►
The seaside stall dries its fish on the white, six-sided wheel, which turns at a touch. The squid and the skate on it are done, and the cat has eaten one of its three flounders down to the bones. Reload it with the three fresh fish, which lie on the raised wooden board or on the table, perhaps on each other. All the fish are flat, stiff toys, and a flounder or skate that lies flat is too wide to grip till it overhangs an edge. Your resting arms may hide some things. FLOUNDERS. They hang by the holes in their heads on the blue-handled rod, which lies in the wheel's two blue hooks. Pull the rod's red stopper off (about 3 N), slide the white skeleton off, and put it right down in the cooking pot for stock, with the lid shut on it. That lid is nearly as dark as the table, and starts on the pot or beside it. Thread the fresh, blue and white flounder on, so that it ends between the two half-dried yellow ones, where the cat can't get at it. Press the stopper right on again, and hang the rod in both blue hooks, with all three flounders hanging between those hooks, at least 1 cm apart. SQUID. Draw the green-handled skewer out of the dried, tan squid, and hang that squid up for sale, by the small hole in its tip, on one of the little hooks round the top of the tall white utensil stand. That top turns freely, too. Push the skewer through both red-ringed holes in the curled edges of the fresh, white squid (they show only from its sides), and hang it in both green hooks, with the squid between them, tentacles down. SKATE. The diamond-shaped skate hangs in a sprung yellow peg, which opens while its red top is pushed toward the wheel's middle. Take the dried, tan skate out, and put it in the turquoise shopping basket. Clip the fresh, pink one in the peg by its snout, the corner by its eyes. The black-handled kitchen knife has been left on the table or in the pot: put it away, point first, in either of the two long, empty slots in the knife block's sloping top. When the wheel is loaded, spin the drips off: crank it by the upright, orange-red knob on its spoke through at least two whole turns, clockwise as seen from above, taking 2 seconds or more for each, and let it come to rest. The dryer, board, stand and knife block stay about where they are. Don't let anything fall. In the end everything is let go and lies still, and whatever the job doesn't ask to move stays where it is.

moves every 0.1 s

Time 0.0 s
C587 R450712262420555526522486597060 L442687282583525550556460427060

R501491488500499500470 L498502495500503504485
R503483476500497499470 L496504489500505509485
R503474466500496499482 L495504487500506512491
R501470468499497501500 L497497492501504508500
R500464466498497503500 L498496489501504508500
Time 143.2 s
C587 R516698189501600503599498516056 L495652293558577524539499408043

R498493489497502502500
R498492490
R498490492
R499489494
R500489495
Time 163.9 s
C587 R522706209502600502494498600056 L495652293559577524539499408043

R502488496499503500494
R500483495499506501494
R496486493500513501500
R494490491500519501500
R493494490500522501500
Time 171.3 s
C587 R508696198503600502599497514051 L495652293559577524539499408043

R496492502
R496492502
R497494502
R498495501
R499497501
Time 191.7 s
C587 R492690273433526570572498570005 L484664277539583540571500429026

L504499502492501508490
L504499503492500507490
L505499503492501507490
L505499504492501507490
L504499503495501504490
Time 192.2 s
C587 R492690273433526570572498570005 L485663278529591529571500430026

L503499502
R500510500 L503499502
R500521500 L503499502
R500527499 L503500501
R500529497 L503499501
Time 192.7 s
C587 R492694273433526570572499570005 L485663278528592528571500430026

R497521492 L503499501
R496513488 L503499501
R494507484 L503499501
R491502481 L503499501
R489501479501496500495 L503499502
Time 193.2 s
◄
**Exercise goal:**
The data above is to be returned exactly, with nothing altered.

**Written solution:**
The seaside stall dries its fish on the white, six-sided wheel, which turns at a touch. The squid and the skate on it are done, and the cat has eaten one of its three flounders down to the bones. Reload it with the three fresh fish, which lie on the raised wooden board or on the table, perhaps on each other. All the fish are flat, stiff toys, and a flounder or skate that lies flat is too wide to grip till it overhangs an edge. Your resting arms may hide some things. FLOUNDERS. They hang by the holes in their heads on the blue-handled rod, which lies in the wheel's two blue hooks. Pull the rod's red stopper off (about 3 N), slide the white skeleton off, and put it right down in the cooking pot for stock, with the lid shut on it. That lid is nearly as dark as the table, and starts on the pot or beside it. Thread the fresh, blue and white flounder on, so that it ends between the two half-dried yellow ones, where the cat can't get at it. Press the stopper right on again, and hang the rod in both blue hooks, with all three flounders hanging between those hooks, at least 1 cm apart. SQUID. Draw the green-handled skewer out of the dried, tan squid, and hang that squid up for sale, by the small hole in its tip, on one of the little hooks round the top of the tall white utensil stand. That top turns freely, too. Push the skewer through both red-ringed holes in the curled edges of the fresh, white squid (they show only from its sides), and hang it in both green hooks, with the squid between them, tentacles down. SKATE. The diamond-shaped skate hangs in a sprung yellow peg, which opens while its red top is pushed toward the wheel's middle. Take the dried, tan skate out, and put it in the turquoise shopping basket. Clip the fresh, pink one in the peg by its snout, the corner by its eyes. The black-handled kitchen knife has been left on the table or in the pot: put it away, point first, in either of the two long, empty slots in the knife block's sloping top. When the wheel is loaded, spin the drips off: crank it by the upright, orange-red knob on its spoke through at least two whole turns, clockwise as seen from above, taking 2 seconds or more for each, and let it come to rest. The dryer, board, stand and knife block stay about where they are. Don't let anything fall. In the end everything is let go and lies still, and whatever the job doesn't ask to move stays where it is.

moves every 0.1 s

Time 0.0 s
C587 R450712262420555526522486597060 L442687282583525550556460427060

R501491488500499500470 L498502495500503504485
R503483476500497499470 L496504489500505509485
R503474466500496499482 L495504487500506512491
R501470468499497501500 L497497492501504508500
R500464466498497503500 L498496489501504508500
Time 143.2 s
C587 R516698189501600503599498516056 L495652293558577524539499408043

R498493489497502502500
R498492490
R498490492
R499489494
R500489495
Time 163.9 s
C587 R522706209502600502494498600056 L495652293559577524539499408043

R502488496499503500494
R500483495499506501494
R496486493500513501500
R494490491500519501500
R493494490500522501500
Time 171.3 s
C587 R508696198503600502599497514051 L495652293559577524539499408043

R496492502
R496492502
R497494502
R498495501
R499497501
Time 191.7 s
C587 R492690273433526570572498570005 L484664277539583540571500429026

L504499502492501508490
L504499503492500507490
L505499503492501507490
L505499504492501507490
L504499503495501504490
Time 192.2 s
C587 R492690273433526570572498570005 L485663278529591529571500430026

L503499502
R500510500 L503499502
R500521500 L503499502
R500527499 L503500501
R500529497 L503499501
Time 192.7 s
C587 R492694273433526570572499570005 L485663278528592528571500430026

R497521492 L503499501
R496513488 L503499501
R494507484 L503499501
R491502481 L503499501
R489501479501496500495 L503499502
Time 193.2 s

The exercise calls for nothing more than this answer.